LITTLE VIEW: Pan African struck gold to buy mines


Investing in the gold mining sector comes with its ups and downs.

While throwing your weight behind the time-honour-the-machine can produce promising returns if all goes to plan, the rewards come with a significant risk factor.

Mining permits have been canceled and delayed, regional disputes, market volatility, and simply the results have been disappointing.

But that will be more rewarding as the risk premium increases in the right direction.

Remove it Pan AfricanThe Cobus Loots chief executive is approaching his 10th anniversary as the top dog at the gold producer in London and Johannesburg.

There have been several notable Pan African wins in recent months, including the buyout of Tennant Consolidated (TCMG), which is building a gold project in Australia’s Northern Territory.

Speaking about the acquisition with Proactive, Loots said it was ‘an opportunity to expand production, transform our business, reduce costs and achieve growth that we believe is worth it. right’.

Pan African recently announced the successful operation of the Mogale Tailings Retreatment (MTR) in South Africa.

According to the Pan African boss, the takeover of Tennant Consolidated will increase production, diversify and reduce costs.

According to the Pan African boss, the takeover of Tennant Consolidated will increase production, diversify and reduce volatility

This project will expand the capabilities of Pan African production. But it’s more than that.

The 100-year history of South Africa’s great gold mining is etched into the landscape in the form of these traditional tailing shields.

Tails are gold mining products. A lot of stuff was left after the gold was taken out of the ground. These tailings are then disposed of in areas known as tailings dams.

They are not worthless. In fact, it is a gold mine, albeit of a very low grade.

Pan African is one of the three main companies that mine these tailings to extract the remaining gold.

About 0.3 grams of gold per ton is extracted from these tailings, and although recovery is only half the cost, the payoff makes the operation worthwhile.

‘Because it’s simple and efficient and scalable, it gives us these economies of scale,’ says Loots.

There’s also a big ESG angle, as you’re reducing legacy liabilities (and) consolidating residual tailings on new, new buildings, he added.

On average, it costs about $1,000 to produce an ounce of gold from an MTR tailings facility. Not bad when the price of gold is more than double.

This brings us to a great place.

By 2024 gold prices had reached an all-time high of $2,800 per ounce at the end of October.

Although prices have entered a correction phase, gold remains firm at $2,568 per ounce (as of November 15).

Gold hopes it can sustain these price increases in the year ahead, as Pan Africa has some high investment targets on its hands.

In the 2024 fiscal year that ends on June 30, Pan African has a measly 190,000 ounces from all its operations.

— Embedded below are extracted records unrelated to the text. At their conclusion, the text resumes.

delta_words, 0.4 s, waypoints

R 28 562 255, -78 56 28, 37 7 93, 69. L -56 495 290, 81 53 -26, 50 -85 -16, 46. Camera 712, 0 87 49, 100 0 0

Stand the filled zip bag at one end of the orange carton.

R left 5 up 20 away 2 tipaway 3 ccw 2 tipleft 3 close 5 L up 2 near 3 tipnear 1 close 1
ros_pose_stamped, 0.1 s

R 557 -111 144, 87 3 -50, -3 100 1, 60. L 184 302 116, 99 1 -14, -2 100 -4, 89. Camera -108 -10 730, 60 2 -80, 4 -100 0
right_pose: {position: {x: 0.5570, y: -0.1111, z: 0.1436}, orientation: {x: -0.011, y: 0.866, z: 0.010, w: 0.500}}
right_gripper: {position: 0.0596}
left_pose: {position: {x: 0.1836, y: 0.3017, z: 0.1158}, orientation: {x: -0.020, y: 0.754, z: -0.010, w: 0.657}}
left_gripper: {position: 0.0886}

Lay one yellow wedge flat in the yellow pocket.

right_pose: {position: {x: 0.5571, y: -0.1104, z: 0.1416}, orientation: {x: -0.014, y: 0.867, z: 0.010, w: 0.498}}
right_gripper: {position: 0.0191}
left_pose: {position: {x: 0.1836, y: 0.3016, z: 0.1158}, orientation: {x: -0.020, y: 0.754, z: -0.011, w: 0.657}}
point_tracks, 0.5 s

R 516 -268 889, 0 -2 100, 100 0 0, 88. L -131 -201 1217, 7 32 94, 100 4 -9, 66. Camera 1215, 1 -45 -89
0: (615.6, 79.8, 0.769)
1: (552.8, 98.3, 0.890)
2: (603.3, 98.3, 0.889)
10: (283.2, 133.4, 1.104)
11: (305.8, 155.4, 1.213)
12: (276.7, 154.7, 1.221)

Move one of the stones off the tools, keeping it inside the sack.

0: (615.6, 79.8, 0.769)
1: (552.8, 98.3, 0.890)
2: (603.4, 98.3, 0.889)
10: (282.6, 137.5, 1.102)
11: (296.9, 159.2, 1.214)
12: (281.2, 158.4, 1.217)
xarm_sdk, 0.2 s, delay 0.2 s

The current production target is 215,000 ounces, a 16 percent increase over the previous year.

For next year? With the MTR running on a continuous slope and the Tennant Creek operation, ‘production will be close to 300,000 ounces’

Loots said.

To top it all off, Pan African is tapping into renewable energy to help maintain the margins it needs.

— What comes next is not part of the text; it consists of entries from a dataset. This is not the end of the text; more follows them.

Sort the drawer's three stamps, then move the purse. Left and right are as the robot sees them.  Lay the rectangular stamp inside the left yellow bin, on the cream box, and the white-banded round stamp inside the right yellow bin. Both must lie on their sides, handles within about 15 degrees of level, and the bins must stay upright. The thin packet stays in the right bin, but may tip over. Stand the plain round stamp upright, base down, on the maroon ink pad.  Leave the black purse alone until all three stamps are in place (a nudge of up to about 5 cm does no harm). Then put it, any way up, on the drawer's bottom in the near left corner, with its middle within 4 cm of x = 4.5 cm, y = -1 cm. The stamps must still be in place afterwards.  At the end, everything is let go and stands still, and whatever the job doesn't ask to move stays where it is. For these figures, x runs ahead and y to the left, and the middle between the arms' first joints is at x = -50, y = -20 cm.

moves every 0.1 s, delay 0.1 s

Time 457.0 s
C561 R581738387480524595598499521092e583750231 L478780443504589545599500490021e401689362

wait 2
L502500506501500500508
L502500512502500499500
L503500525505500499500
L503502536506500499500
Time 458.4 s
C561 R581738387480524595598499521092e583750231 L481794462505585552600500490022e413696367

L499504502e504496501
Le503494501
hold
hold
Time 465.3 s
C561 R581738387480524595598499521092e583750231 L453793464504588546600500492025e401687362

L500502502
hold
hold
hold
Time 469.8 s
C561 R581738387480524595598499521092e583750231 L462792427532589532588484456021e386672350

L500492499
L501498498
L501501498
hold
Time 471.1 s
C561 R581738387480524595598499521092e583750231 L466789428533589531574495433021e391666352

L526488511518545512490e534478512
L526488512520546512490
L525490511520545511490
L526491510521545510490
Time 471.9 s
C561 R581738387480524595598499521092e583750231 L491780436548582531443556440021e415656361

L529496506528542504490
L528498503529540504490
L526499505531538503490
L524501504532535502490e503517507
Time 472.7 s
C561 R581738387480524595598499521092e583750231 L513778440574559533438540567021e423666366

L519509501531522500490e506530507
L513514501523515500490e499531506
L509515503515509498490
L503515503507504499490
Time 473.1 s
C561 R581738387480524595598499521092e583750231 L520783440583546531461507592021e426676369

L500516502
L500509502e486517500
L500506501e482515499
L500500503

In fiscal year 2024, Pan African will get 6 percent of its energy needs from renewables (date one). The goal is to have a 30 percent renewable energy mix by 2030, although Loots sees it reaching 50 percent.

Along with many Pan African achievements every year, the share price has increased by 90 percent, but analysts believe that there is more to come.

“Given this recent growth trend, particularly with the MTR project offering low-cost growth and improved margins… we look forward to Pan Africa’s participation to a time when profitability will increase,” Berenberg analysts wrote in a trader’s note.

Loots said the Pan African acquisition has been completed for the time being, and the company will focus on capitalizing on the next year’s projects.

Despite the positive developments, some analysts believe that Pan African remains limited by the market.

In a recent trader statement, Peel Hunt accepted the 300,000-ounce-per-year rate offered by Pan African.

However with shares trading at a 4.1 forward price-to-EBITDA ratio at the time of writing, we don’t believe that growth from property development or upside will pay in ‘, said Peel Hunt investigators.

The stock was selling at 44p, they said.

As it stands, Pan African is striving for a mid-cap value with a current market capitalization of £744 million.